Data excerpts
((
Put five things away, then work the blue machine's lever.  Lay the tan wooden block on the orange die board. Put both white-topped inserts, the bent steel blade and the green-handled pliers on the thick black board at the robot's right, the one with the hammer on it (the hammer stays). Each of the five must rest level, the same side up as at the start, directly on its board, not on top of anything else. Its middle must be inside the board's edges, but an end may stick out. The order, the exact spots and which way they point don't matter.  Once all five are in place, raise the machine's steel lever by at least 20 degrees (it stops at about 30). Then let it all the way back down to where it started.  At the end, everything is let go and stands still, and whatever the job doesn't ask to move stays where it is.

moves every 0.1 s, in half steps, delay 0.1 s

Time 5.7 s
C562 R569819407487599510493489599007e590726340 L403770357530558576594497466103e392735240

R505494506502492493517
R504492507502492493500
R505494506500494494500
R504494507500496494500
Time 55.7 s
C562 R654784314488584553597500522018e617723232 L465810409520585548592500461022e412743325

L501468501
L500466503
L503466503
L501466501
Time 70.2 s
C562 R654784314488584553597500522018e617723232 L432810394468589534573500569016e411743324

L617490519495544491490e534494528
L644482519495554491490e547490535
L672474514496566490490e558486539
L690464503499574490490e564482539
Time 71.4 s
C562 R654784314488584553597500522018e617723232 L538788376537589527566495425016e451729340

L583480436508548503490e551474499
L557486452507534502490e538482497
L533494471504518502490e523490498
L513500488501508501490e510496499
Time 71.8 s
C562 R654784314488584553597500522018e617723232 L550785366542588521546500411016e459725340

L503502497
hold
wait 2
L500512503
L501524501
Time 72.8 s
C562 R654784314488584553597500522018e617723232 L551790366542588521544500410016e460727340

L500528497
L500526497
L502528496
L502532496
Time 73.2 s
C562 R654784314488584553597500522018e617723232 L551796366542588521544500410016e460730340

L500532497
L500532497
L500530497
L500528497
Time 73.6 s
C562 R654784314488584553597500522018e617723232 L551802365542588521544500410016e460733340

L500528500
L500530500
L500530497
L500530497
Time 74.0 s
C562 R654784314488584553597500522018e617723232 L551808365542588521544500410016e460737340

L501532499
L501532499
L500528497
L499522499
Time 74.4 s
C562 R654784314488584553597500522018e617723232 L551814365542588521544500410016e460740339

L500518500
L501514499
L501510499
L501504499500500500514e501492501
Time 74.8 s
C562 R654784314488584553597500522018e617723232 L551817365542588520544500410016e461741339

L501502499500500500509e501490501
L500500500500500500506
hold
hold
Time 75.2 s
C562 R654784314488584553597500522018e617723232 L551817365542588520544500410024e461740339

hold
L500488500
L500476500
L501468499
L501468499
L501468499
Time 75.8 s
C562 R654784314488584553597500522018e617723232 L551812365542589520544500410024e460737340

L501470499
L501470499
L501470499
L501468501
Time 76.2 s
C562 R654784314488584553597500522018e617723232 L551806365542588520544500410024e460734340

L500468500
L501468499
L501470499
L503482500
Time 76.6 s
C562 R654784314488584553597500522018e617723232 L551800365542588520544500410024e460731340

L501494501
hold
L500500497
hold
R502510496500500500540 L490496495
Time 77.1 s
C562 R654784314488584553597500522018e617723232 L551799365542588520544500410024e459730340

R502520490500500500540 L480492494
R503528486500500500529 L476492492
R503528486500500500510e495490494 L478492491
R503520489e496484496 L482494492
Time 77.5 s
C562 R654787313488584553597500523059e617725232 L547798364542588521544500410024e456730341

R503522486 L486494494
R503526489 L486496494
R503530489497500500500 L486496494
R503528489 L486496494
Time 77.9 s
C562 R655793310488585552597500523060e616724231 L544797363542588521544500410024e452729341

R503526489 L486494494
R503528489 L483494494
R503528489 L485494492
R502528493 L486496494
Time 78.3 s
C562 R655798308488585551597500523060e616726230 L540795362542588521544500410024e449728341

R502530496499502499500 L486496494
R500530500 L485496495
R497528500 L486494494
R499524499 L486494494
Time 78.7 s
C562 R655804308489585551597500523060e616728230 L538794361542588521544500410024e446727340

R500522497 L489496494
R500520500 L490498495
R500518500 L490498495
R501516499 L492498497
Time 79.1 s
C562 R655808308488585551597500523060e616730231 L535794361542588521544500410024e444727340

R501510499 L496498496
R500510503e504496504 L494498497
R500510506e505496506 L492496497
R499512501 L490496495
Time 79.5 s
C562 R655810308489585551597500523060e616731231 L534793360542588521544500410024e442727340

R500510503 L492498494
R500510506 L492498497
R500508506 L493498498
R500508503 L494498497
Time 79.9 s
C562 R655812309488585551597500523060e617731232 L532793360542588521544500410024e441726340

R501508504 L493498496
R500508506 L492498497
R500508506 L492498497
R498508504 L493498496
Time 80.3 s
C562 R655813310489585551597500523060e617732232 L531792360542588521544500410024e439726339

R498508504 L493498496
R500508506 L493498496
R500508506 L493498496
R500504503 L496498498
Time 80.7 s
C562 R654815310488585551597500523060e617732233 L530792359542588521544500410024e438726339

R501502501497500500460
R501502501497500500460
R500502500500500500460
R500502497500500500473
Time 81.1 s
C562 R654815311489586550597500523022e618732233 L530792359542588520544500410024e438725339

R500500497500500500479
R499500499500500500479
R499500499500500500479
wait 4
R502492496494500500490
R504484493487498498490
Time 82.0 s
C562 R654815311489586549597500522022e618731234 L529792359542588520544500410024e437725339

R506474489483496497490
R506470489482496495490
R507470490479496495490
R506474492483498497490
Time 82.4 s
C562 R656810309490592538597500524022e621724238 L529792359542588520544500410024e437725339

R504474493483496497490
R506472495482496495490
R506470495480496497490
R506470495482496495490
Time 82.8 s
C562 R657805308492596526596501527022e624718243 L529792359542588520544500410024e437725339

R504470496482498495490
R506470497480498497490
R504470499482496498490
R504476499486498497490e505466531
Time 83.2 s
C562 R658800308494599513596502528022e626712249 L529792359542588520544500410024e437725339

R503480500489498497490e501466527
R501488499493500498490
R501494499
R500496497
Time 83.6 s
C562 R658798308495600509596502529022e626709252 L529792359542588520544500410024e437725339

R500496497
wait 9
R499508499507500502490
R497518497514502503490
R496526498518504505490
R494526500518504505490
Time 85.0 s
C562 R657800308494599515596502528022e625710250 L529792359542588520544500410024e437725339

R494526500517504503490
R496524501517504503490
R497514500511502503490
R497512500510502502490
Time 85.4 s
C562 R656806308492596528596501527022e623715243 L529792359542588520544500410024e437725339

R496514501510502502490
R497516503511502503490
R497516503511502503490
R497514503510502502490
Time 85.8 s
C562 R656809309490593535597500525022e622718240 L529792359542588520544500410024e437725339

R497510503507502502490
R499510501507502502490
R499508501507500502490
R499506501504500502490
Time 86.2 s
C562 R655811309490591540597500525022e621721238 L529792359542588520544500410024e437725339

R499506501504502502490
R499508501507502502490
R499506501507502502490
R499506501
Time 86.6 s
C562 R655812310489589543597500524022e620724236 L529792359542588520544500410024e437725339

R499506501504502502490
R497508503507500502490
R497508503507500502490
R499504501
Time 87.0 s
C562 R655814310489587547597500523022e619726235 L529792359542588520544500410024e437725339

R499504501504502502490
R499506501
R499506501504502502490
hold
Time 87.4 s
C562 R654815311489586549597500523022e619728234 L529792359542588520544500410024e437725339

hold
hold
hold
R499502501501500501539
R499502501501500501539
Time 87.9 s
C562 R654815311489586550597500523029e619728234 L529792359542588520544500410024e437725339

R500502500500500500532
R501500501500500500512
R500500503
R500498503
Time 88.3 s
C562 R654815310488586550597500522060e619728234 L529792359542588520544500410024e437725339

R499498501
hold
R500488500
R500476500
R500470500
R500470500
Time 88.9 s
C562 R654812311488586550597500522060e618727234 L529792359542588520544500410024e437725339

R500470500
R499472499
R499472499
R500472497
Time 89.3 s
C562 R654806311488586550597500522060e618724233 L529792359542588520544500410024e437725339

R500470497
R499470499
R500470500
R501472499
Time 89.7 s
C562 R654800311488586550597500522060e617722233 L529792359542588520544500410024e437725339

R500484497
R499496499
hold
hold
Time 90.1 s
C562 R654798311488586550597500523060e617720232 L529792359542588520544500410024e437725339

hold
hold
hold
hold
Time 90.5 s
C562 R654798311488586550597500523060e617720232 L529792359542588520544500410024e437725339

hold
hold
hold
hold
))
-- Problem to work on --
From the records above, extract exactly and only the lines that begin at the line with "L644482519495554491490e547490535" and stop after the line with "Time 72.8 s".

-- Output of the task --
L644482519495554491490e547490535
L672474514496566490490e558486539
L690464503499574490490e564482539
Time 71.4 s
C562 R654784314488584553597500522018e617723232 L538788376537589527566495425016e451729340

L583480436508548503490e551474499
L557486452507534502490e538482497
L533494471504518502490e523490498
L513500488501508501490e510496499
Time 71.8 s
C562 R654784314488584553597500522018e617723232 L550785366542588521546500411016e459725340

L503502497
hold
wait 2
L500512503
L501524501
Time 72.8 s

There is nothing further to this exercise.